Podcast scholars are invited to consider submission to our special edition of M/C Journal (‘A Journal of Media and Culture’). Articles of up to 3000 words are welcome and creative work engaging with the theme will also be considered.

Sound is a physical phenomenon. It propagates as acoustic waves through space and time via physical media including solids, liquids, and gasses. Humans have spent much of our cultural history producing and replicating sounds. We might call the creation of sounds meant for human hearing by a closely related word: audio. And from audio spring the means of production, chief amongst them for the last 150 years being radio. Radio waves also occur naturally, although human culture tends toward their unnatural conjuring through our technologies.
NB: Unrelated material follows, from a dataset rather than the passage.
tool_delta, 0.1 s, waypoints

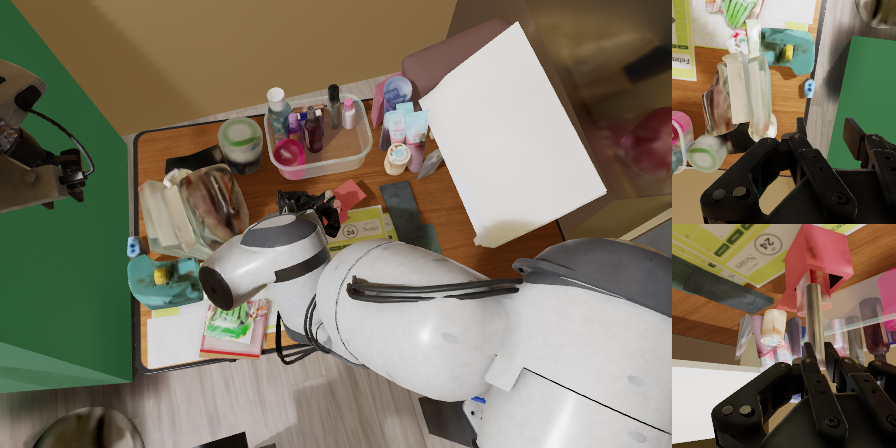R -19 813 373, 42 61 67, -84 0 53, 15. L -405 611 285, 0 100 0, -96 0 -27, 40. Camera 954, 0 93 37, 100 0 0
Audio and radio content production and distribution have transformed in the face of the cultural, technological, and political development of the Internet. Like other media, broadcast radio has converged and submerged with digital technologies and global high-speed transmissions, now divorced from its physical, terrestrial, and local origins. Sitting at the crossroads of radio and participatory media is podcasting (Berry, “Podcasting”; Berry, “Will the IPod Kill the Radio Star?”), a medium through which individuals, groups, and organisations can create and distribute audio storytelling on the Internet. Industries, individuals, and communities continue to grapple with these technologies. The foremost podcast platforms seek to own the distribution channels of audio just as they and others have come to dominate text, video, and visual media online.

We invite submissions to this issue of M/C Journal that investigate and illuminate the transformation of audio in these recent decades. Authors are encouraged to explore responses, emergences, possibilities, and histories that might illuminate where audio content has come from, what it is now, and where it is going.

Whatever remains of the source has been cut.